"Now, don't begin bearing a sorrow that has not come," said the doctor. "That was never your way. I'll send you the remedies you must use another time. Be of good courage, Mary; but there's no need of telling you that, you plucky little heroine." And with a tight clasp of the hand Mrs. Grey mutely held out to him, and a pat on each girl's white cheek, the big doctor was gone.

Mrs. Grey closed the door behind him and held out her arms. Her three children sprang into them, and the mother held them close in a convulsive embrace.

"We'll take care of him, Mardy," whispered Rob, with something clutching her throat.

Mrs. Grey pushed open the dining-room door and drew the girls after her into the room where the Rutherford boys had retreated to await the verdict. Mrs. Grey sank into the chair nearest her and laid her head on her arms above the table with a girlish movement of abandonment. Basil, grave and kindly, bent over her and put his arm across her shoulder as if to ward off grief. Bruce stroked the fine brown hair of the bowed head with awkward gentleness, and Bartlemy hovered helplessly in the background, making no secret of the tears on his brown cheeks.

The girls knelt beside her, Prue's head in her mother's lap. "Don't, Mardy darling," said Wythie at last; it seemed so horribly unnatural for their brave mother to break down.

"See, Bruce, what you must do if you become a doctor," said Mrs. Grey, raising her head and trying to speak cheerfully. "You will have to tell people alarming truths, and go away knowing you have left behind you stricken hearts, for which you have just changed the whole face of creation."

"I would rather remember the comfort I may be able to bring," said Bruce. "Is it so bad?"

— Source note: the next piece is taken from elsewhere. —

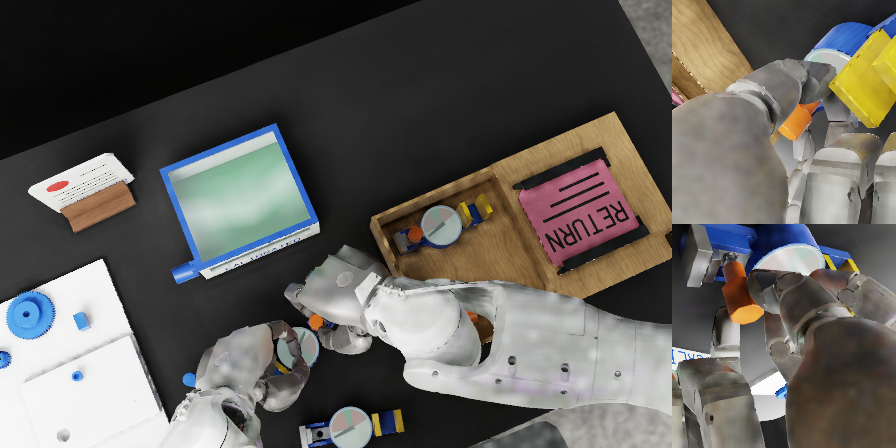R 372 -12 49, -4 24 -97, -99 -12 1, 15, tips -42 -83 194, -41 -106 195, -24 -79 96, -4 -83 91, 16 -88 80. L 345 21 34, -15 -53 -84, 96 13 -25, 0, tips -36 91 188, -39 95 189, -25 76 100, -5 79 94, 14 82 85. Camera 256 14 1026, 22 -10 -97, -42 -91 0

"Unless Mr. Grey will give himself the care which we are sure he will not feel that he can afford to give, he is in mortal danger; he is almost certain to have more of these attacks—angina pectoris, it is—and they are—are likely—Oh, my dears, just be patient with me a few moments! I will be brave later, but I must be a coward for a few moments, please dears!" And once more the head bent under its burden upon the folded arms.

Miss Charlotte came into the room, calm and smiling, and went directly to Mrs. Grey. Taking her hand in one of hers, and running the fingers of her other hand through Prue's golden hair, she said, brightly: "Mary, dear, Sylvester is sleeping beautifully; he will waken refreshed. I know precisely what the doctor told you; I have seen angina pectoris before, and I recognized it. But we are not going to be cast down—only very careful. Dearest children, you are so frightened, aren't you? Remember, you must cheer your mother. Wythie and Rob, go make us your very best coffee. And Prudy-girl, dry your eyes, and cut us bread very thin, and butter it. And perhaps 'Battalion B' won't mind helping the girls with the fire—I'm sure it's nearly out. Now, Mary," she added, as the young people disappeared, and Mrs. Grey rose and threw herself on her cousin's breast, "courage, dear! Only your old courage re-enforced. There is danger, but we are going to be confident of escape. Go bathe your dear face, and then come back for your coffee, and when Sylvester wakens he will find the cheery Mary Winslow, who has tided him over so many hard spots. I think I hear Kiku mewing; perhaps we shut him in the sitting-room. Will you see when you go up?"

"Charlotte, Charlotte," cried Mrs. Grey, holding the blind woman fast for a moment before she obeyed. "In all the world there never was another such a comforting, sustaining, heaven-sent creature as you are!"